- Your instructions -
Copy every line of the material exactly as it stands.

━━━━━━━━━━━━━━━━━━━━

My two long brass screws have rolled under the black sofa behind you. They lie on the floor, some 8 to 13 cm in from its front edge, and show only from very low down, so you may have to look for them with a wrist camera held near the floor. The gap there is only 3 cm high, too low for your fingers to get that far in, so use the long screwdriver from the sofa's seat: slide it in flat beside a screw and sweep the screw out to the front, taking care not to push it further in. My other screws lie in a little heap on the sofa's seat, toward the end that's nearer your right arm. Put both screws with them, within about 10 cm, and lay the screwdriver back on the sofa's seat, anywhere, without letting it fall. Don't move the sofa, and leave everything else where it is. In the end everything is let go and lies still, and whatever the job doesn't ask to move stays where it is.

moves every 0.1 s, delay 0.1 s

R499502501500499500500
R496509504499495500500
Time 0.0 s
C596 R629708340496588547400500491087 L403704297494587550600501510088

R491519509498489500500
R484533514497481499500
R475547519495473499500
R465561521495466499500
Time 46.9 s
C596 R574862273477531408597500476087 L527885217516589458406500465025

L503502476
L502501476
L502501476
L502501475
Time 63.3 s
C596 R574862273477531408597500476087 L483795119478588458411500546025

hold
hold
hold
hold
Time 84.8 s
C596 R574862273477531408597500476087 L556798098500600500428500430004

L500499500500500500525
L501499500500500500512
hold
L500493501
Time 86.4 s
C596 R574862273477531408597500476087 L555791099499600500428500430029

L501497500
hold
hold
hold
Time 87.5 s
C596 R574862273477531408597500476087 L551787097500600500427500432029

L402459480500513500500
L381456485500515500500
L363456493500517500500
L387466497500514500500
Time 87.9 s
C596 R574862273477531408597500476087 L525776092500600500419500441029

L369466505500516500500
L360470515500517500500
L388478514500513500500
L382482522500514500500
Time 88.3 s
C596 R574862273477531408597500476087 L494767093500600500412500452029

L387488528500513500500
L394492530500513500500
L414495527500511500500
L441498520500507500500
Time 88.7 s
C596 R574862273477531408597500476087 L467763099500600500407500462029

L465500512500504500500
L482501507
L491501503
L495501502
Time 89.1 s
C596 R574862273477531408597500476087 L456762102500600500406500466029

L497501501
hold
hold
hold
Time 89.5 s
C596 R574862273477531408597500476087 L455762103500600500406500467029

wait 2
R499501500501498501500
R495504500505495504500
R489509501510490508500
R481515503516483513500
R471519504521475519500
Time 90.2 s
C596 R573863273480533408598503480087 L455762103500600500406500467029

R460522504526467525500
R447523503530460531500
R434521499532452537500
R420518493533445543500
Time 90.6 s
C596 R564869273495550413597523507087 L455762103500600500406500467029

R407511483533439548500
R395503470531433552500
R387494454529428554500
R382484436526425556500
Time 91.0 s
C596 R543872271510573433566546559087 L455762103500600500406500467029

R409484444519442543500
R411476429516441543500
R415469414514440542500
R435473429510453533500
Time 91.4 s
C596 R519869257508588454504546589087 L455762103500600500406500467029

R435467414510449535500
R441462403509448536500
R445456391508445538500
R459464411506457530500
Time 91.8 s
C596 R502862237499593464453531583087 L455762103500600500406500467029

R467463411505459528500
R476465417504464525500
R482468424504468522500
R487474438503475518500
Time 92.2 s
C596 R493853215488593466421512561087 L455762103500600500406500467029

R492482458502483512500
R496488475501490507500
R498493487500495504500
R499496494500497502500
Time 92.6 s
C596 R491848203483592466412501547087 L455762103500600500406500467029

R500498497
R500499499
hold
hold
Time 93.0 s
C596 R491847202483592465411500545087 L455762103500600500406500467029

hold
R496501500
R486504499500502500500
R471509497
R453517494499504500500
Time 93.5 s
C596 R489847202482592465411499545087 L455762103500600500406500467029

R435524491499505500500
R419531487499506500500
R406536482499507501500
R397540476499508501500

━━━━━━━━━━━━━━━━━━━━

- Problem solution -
My two long brass screws have rolled under the black sofa behind you. They lie on the floor, some 8 to 13 cm in from its front edge, and show only from very low down, so you may have to look for them with a wrist camera held near the floor. The gap there is only 3 cm high, too low for your fingers to get that far in, so use the long screwdriver from the sofa's seat: slide it in flat beside a screw and sweep the screw out to the front, taking care not to push it further in. My other screws lie in a little heap on the sofa's seat, toward the end that's nearer your right arm. Put both screws with them, within about 10 cm, and lay the screwdriver back on the sofa's seat, anywhere, without letting it fall. Don't move the sofa, and leave everything else where it is. In the end everything is let go and lies still, and whatever the job doesn't ask to move stays where it is.

moves every 0.1 s, delay 0.1 s

R499502501500499500500
R496509504499495500500
Time 0.0 s
C596 R629708340496588547400500491087 L403704297494587550600501510088

R491519509498489500500
R484533514497481499500
R475547519495473499500
R465561521495466499500
Time 46.9 s
C596 R574862273477531408597500476087 L527885217516589458406500465025

L503502476
L502501476
L502501476
L502501475
Time 63.3 s
C596 R574862273477531408597500476087 L483795119478588458411500546025

hold
hold
hold
hold
Time 84.8 s
C596 R574862273477531408597500476087 L556798098500600500428500430004

L500499500500500500525
L501499500500500500512
hold
L500493501
Time 86.4 s
C596 R574862273477531408597500476087 L555791099499600500428500430029

L501497500
hold
hold
hold
Time 87.5 s
C596 R574862273477531408597500476087 L551787097500600500427500432029

L402459480500513500500
L381456485500515500500
L363456493500517500500
L387466497500514500500
Time 87.9 s
C596 R574862273477531408597500476087 L525776092500600500419500441029

L369466505500516500500
L360470515500517500500
L388478514500513500500
L382482522500514500500
Time 88.3 s
C596 R574862273477531408597500476087 L494767093500600500412500452029

L387488528500513500500
L394492530500513500500
L414495527500511500500
L441498520500507500500
Time 88.7 s
C596 R574862273477531408597500476087 L467763099500600500407500462029

L465500512500504500500
L482501507
L491501503
L495501502
Time 89.1 s
C596 R574862273477531408597500476087 L456762102500600500406500466029

L497501501
hold
hold
hold
Time 89.5 s
C596 R574862273477531408597500476087 L455762103500600500406500467029

wait 2
R499501500501498501500
R495504500505495504500
R489509501510490508500
R481515503516483513500
R471519504521475519500
Time 90.2 s
C596 R573863273480533408598503480087 L455762103500600500406500467029

R460522504526467525500
R447523503530460531500
R434521499532452537500
R420518493533445543500
Time 90.6 s
C596 R564869273495550413597523507087 L455762103500600500406500467029

R407511483533439548500
R395503470531433552500
R387494454529428554500
R382484436526425556500
Time 91.0 s
C596 R543872271510573433566546559087 L455762103500600500406500467029

R409484444519442543500
R411476429516441543500
R415469414514440542500
R435473429510453533500
Time 91.4 s
C596 R519869257508588454504546589087 L455762103500600500406500467029

R435467414510449535500
R441462403509448536500
R445456391508445538500
R459464411506457530500
Time 91.8 s
C596 R502862237499593464453531583087 L455762103500600500406500467029

R467463411505459528500
R476465417504464525500
R482468424504468522500
R487474438503475518500
Time 92.2 s
C596 R493853215488593466421512561087 L455762103500600500406500467029

R492482458502483512500
R496488475501490507500
R498493487500495504500
R499496494500497502500
Time 92.6 s
C596 R491848203483592466412501547087 L455762103500600500406500467029

R500498497
R500499499
hold
hold
Time 93.0 s
C596 R491847202483592465411500545087 L455762103500600500406500467029

hold
R496501500
R486504499500502500500
R471509497
R453517494499504500500
Time 93.5 s
C596 R489847202482592465411499545087 L455762103500600500406500467029

R435524491499505500500
R419531487499506500500
R406536482499507501500
R397540476499508501500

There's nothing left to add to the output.